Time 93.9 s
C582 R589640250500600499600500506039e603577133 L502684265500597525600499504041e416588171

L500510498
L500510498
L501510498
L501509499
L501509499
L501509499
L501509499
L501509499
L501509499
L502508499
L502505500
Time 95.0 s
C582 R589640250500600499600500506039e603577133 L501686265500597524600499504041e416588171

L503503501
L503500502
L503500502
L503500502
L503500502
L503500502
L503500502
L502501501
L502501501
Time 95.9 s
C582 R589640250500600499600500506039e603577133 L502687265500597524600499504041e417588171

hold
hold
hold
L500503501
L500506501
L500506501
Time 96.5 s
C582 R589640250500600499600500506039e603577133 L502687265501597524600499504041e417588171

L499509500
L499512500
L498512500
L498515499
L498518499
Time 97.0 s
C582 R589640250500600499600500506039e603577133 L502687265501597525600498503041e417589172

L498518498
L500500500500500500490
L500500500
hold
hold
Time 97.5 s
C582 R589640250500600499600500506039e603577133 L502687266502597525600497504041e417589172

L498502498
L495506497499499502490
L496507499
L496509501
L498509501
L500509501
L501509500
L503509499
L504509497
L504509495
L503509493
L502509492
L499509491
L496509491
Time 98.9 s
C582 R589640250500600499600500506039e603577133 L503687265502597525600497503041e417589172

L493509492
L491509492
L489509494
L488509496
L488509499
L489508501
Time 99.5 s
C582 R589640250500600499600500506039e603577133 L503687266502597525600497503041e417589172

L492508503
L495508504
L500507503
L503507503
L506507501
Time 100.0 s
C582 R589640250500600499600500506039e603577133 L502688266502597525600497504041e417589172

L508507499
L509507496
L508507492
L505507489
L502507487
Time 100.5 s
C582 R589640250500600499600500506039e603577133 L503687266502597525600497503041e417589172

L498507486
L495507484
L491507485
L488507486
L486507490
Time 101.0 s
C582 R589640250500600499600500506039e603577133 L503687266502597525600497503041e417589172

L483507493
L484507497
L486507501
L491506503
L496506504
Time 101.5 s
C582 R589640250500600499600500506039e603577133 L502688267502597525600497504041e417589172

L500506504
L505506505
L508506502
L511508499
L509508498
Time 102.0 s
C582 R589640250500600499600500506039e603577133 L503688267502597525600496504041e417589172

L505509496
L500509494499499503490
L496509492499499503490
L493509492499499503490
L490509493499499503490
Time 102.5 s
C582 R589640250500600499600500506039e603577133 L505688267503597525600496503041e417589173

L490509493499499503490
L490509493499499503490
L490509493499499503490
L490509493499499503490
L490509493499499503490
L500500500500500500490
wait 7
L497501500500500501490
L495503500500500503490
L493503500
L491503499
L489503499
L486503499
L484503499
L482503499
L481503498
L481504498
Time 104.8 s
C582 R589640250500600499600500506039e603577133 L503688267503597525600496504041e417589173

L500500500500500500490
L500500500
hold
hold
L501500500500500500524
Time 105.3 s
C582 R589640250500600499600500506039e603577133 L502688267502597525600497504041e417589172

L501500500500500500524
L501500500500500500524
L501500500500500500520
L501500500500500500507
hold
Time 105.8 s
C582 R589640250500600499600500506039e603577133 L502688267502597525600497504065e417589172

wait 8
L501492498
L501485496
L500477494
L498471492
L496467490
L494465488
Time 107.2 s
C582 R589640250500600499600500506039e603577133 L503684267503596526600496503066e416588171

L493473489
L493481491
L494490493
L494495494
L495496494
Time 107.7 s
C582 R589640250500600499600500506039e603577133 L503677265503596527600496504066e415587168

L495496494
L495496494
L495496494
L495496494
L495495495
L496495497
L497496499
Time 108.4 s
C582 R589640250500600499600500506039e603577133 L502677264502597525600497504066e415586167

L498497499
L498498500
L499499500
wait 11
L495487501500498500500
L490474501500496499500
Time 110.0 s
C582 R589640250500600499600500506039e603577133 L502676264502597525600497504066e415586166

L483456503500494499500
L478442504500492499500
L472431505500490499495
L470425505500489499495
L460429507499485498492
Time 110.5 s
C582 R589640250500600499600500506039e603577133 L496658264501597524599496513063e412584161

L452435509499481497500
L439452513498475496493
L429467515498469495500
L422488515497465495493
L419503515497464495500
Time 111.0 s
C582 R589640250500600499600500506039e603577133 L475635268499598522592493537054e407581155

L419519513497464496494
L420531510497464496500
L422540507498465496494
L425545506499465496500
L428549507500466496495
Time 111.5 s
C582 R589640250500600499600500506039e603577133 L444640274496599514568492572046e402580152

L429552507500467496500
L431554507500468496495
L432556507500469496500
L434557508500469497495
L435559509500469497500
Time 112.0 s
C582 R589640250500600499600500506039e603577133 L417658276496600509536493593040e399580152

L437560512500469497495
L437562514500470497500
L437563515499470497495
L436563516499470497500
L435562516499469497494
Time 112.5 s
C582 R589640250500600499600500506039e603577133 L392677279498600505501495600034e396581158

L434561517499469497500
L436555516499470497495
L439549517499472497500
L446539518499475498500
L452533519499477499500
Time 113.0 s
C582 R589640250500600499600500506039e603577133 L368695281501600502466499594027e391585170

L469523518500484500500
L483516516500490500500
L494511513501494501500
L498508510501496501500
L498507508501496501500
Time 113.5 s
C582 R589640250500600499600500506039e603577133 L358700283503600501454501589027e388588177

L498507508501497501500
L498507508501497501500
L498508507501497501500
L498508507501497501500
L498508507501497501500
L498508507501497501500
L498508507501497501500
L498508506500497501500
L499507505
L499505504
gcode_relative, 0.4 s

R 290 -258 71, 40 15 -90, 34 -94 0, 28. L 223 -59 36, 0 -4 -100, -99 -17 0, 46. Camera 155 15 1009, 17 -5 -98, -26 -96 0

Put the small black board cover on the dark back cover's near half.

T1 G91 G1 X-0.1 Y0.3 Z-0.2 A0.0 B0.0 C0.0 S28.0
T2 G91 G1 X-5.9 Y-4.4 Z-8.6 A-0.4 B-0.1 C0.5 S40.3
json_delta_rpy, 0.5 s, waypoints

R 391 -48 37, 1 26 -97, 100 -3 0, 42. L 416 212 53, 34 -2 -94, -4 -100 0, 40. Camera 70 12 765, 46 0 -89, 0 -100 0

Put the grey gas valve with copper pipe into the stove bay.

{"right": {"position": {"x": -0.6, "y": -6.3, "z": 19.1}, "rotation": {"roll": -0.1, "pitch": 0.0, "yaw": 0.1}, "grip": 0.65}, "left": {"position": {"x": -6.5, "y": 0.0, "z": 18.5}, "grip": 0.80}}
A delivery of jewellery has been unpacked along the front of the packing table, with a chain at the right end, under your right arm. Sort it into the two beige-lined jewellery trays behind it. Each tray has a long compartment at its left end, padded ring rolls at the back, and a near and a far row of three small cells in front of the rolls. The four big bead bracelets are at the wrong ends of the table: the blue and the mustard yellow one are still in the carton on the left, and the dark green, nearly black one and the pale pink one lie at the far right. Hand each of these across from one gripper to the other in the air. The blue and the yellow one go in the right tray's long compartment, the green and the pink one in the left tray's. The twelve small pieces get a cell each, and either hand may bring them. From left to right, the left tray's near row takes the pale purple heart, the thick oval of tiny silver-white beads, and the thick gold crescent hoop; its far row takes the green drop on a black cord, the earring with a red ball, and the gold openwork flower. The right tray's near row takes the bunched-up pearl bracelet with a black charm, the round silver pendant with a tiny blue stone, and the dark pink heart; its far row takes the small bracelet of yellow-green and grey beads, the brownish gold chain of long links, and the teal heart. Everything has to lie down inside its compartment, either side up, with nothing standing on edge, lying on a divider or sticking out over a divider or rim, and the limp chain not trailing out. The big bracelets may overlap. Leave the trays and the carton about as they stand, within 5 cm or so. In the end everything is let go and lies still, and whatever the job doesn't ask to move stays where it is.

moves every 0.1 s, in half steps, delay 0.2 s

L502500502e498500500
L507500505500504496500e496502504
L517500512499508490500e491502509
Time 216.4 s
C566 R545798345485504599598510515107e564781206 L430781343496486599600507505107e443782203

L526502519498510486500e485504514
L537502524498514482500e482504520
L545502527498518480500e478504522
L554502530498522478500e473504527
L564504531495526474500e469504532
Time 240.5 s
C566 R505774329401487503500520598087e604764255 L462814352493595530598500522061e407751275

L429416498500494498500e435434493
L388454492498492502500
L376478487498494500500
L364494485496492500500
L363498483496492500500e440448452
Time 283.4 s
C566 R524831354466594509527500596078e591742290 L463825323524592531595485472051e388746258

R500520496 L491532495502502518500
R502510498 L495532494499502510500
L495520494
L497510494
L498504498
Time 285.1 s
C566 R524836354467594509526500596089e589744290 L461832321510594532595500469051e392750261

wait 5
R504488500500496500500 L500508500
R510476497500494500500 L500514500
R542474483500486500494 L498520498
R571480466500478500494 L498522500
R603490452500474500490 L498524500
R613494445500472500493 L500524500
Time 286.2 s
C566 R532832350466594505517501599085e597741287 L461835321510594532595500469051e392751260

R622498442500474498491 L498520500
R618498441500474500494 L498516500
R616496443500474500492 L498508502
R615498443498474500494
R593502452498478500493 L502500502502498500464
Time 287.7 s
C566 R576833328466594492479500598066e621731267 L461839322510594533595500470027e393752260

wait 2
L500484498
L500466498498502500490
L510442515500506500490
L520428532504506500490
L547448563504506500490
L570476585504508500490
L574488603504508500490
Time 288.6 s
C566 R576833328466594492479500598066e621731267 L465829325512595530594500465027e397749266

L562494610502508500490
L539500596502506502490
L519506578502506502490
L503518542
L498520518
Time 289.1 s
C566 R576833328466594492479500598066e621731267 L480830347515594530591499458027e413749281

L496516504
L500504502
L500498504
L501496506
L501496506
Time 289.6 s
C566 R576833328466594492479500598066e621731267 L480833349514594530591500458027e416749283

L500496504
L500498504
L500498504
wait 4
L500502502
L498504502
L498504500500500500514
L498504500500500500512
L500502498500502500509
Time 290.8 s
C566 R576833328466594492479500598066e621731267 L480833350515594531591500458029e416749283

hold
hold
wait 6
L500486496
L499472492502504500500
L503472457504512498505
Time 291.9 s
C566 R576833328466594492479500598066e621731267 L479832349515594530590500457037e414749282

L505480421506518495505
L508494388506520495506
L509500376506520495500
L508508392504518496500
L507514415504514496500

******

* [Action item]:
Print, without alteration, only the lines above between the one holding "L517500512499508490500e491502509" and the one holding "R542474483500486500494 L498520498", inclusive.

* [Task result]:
L517500512499508490500e491502509
Time 216.4 s
C566 R545798345485504599598510515107e564781206 L430781343496486599600507505107e443782203

L526502519498510486500e485504514
L537502524498514482500e482504520
L545502527498518480500e478504522
L554502530498522478500e473504527
L564504531495526474500e469504532
Time 240.5 s
C566 R505774329401487503500520598087e604764255 L462814352493595530598500522061e407751275

L429416498500494498500e435434493
L388454492498492502500
L376478487498494500500
L364494485496492500500
L363498483496492500500e440448452
Time 283.4 s
C566 R524831354466594509527500596078e591742290 L463825323524592531595485472051e388746258

R500520496 L491532495502502518500
R502510498 L495532494499502510500
L495520494
L497510494
L498504498
Time 285.1 s
C566 R524836354467594509526500596089e589744290 L461832321510594532595500469051e392750261

wait 5
R504488500500496500500 L500508500
R510476497500494500500 L500514500
R542474483500486500494 L498520498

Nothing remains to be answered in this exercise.